Subway Surfers, slime, fidgets or Minecraft parkour combined with a Get Ready With Me TikTok and a “storytime.” Five things are happening at once, and our brains take it in with the quick efficiency of dopamine receptors. We continue to swipe up, even before the video is done.
This is a common scene among TikTok users. Multiple stimulants, and yet we still can’t focus long enough to finish the video. We scroll on and on for hours, and when that isn’t enough, there are plenty of other apps to choose from.
This short-form content is the primary way people nowadays consume media, and as such, their attention spans have shifted to accommodate it. Why watch a 40-minute YouTube video when a TikTok can explain it in 10 seconds? This logic is what has kept us so hooked on the popular social media app.
This may not seem like a big deal since you’re still getting the same information, but the consequences of our shortened attention spans have affected more than just how we choose to spend our online time. Teachers have begun to notice a difference in their students and how it is becoming more and more difficult for them to effectively engage with academic content and their schoolwork because they’d rather skim than understand what is being presented to them. This, among other things, has resulted in lower memory retention, and thus, students can’t properly learn anything.
Additionally, the increase in short-form content and the rise of social media have resulted in worse mental health for today’s adolescents. It is easy for someone to get wrapped up in their algorithm and constantly compare themselves to those they see online. If someone were to watch 10 videos in three minutes that all showed teenagers going out and having huge groups of friends, their brain would start telling them they are inadequate for not falling into what social media considers “normal.”

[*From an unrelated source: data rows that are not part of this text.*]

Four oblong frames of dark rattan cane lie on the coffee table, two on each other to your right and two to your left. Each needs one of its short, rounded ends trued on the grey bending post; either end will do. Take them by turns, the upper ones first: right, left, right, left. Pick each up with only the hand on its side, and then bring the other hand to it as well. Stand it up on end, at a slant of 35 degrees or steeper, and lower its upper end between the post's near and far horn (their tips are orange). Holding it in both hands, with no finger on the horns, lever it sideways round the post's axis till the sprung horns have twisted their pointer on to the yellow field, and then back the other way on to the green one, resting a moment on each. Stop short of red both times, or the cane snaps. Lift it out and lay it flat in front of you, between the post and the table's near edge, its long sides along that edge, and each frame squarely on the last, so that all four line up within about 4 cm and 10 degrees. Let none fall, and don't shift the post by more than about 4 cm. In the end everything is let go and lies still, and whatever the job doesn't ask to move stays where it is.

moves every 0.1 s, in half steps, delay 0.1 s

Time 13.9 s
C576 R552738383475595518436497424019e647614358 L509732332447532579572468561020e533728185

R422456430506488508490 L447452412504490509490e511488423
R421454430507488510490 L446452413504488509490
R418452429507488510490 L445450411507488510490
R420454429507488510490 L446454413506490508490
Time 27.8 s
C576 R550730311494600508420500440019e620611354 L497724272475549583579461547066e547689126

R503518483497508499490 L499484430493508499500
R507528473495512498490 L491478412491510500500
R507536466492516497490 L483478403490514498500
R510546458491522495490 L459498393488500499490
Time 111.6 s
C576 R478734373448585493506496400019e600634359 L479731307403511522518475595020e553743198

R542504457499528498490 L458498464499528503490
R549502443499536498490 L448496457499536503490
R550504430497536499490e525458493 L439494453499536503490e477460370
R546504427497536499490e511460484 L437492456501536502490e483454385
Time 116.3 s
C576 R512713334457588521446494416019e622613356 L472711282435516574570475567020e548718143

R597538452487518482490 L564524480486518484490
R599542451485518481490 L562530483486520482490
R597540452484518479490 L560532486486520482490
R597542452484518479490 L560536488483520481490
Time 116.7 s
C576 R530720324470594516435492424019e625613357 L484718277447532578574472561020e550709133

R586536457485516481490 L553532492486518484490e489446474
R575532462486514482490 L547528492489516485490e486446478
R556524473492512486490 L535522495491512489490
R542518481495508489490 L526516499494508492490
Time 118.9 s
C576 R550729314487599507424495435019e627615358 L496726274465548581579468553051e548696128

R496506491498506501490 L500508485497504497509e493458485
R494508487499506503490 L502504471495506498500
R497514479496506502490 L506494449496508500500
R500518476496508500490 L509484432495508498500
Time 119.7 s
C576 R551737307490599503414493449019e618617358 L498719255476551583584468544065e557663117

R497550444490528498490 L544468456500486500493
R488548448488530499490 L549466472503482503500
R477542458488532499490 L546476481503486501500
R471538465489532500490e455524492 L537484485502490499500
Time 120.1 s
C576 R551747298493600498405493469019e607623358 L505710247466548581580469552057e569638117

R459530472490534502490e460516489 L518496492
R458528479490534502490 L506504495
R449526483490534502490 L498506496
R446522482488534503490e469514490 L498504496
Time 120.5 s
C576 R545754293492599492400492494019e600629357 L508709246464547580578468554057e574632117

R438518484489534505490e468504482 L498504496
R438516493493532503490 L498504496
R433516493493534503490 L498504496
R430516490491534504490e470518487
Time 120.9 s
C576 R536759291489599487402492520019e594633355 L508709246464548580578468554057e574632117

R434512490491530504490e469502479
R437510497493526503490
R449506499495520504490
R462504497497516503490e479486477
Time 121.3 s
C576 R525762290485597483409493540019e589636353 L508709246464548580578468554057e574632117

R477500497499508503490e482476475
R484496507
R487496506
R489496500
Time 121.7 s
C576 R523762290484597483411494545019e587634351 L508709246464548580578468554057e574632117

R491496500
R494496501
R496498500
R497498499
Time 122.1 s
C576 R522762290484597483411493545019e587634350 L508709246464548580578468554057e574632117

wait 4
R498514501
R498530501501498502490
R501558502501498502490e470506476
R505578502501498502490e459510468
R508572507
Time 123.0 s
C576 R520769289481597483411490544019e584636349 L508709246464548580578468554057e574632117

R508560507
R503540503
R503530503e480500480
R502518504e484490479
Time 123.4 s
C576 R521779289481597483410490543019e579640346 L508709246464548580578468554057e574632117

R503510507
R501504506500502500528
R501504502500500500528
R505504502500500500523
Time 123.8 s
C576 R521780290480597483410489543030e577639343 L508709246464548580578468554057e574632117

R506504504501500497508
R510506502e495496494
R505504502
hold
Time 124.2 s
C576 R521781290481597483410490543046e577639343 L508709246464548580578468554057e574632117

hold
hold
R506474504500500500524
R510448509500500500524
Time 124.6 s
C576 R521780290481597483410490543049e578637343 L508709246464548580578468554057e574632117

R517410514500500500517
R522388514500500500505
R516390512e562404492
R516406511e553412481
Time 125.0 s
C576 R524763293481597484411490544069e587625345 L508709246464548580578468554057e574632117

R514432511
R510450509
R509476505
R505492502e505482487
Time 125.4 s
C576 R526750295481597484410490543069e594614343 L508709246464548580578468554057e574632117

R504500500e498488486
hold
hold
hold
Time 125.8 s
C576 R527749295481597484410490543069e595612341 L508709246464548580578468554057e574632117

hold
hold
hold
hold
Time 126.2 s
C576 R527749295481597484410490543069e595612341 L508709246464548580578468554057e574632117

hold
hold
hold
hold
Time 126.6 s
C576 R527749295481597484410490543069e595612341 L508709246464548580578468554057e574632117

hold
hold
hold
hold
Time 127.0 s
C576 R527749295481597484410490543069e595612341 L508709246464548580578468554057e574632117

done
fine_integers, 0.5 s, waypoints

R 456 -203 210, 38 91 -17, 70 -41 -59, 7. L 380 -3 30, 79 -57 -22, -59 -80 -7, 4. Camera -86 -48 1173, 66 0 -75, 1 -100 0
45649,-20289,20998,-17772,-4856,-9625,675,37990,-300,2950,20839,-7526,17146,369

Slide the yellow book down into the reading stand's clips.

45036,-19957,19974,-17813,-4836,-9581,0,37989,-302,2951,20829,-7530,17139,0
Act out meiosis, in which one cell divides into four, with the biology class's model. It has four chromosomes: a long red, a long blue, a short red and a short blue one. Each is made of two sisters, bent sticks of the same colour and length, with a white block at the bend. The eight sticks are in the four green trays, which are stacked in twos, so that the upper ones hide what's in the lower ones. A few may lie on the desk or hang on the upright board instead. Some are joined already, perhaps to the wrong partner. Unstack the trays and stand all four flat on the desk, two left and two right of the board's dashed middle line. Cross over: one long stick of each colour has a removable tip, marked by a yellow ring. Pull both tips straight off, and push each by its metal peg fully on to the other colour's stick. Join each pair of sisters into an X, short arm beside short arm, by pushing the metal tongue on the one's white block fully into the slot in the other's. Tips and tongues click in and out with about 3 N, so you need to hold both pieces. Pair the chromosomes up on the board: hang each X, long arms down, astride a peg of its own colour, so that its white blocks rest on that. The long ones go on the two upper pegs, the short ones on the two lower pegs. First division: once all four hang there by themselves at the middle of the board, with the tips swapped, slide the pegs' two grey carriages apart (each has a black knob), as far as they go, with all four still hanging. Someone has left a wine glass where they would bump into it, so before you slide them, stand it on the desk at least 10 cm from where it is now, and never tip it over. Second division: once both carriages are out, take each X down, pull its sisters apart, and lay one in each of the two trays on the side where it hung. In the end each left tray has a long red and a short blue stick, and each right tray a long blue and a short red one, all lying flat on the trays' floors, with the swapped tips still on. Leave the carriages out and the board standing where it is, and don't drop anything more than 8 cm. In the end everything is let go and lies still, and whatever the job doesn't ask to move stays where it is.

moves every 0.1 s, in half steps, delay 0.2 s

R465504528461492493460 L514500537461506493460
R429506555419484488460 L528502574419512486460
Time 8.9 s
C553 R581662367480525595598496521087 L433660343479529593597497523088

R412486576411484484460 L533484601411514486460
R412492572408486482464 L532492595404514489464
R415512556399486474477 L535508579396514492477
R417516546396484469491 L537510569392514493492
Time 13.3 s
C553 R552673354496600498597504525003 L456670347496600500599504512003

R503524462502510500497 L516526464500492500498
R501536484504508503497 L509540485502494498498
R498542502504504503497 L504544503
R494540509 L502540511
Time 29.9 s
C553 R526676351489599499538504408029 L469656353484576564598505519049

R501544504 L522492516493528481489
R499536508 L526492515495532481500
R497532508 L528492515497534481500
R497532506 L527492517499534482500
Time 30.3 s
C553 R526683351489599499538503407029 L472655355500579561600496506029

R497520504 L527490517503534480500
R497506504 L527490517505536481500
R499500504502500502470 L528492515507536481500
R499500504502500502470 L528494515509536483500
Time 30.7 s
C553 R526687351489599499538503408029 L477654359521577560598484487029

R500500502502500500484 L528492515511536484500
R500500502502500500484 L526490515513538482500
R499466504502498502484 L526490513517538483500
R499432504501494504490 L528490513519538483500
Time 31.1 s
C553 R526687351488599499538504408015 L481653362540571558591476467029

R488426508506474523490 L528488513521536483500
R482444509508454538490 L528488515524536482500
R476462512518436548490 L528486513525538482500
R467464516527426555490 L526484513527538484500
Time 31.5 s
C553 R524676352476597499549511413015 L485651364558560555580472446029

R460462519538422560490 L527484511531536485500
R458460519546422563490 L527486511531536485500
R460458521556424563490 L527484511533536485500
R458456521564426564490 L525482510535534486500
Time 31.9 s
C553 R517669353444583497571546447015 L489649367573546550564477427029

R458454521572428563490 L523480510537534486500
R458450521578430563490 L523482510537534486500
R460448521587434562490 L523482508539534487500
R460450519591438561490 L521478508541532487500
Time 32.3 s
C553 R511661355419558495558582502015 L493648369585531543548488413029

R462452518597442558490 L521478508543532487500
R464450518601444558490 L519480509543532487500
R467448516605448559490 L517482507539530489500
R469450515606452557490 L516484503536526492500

This constant comparison has built a lonely and individualistic society. We present ourselves online as the happiest people in the world, along with every other person in our feed, while struggling in the comfort of our own personal bubbles.
Social media, although originally intended for social connections, has created the steel bars that confine us into constant solitude, and yet we continue to scroll because our brains love that little bit of dopamine. We are conditioned to love quick, easy videos, but the more we watch, the more we establish comparison as the standard, and it will only get worse with time.
In addition to issues with school and self-esteem, the rise in short-form content has also caused an increase in fast fashion. Since short-form content allows users to absorb a lot of information in a short amount of time, creators are forced to keep up with whatever is new and popular in a moment to remain relevant.
As such, trends circulate faster and faster, everything and anything can turn into a microtrend. Viewers who want to dress like their favorite influencers are constantly scrambling to buy the popular top of the week or get the right shoes before everyone moves on to another pair.
While an influencer can afford to buy high-quality clothing on short notice, the average TikTok user must rely on websites like Shein that create cheap and low-quality items that resemble popular pieces. Once the trend fades away, those clothes are thrown away and end up in the very landfills that are killing the world’s marine life, taking hundreds of years to decompose.
The production of these items is also a key culprit in carbon emissions. The United Nations reports that fast fashion is responsible for 2% to 8% of global emissions, and this number continues to rise each year. When we should be working together to fight climate change, we’re too focused on following as many trends as possible to remain in line with what social media is telling us we should be wearing.
The way we consume media is integral to how we view the world and how we choose to live our lives. Short-form content is the primary culprit in our shortened attention spans, and because of this, we have weaker self-esteem and fly through fashion trends at a rate that the Earth can’t keep up with. These adverse effects have only continued to flourish and are beginning to set the foundations for what future generations are going to have to deal with.
TikTok, much to the chagrin of certain world leaders, isn’t going anywhere, and the only way we can fix anything is if we all work together to fix our declining attention spans or otherwise face the consequences of a tragic dopamine dependency.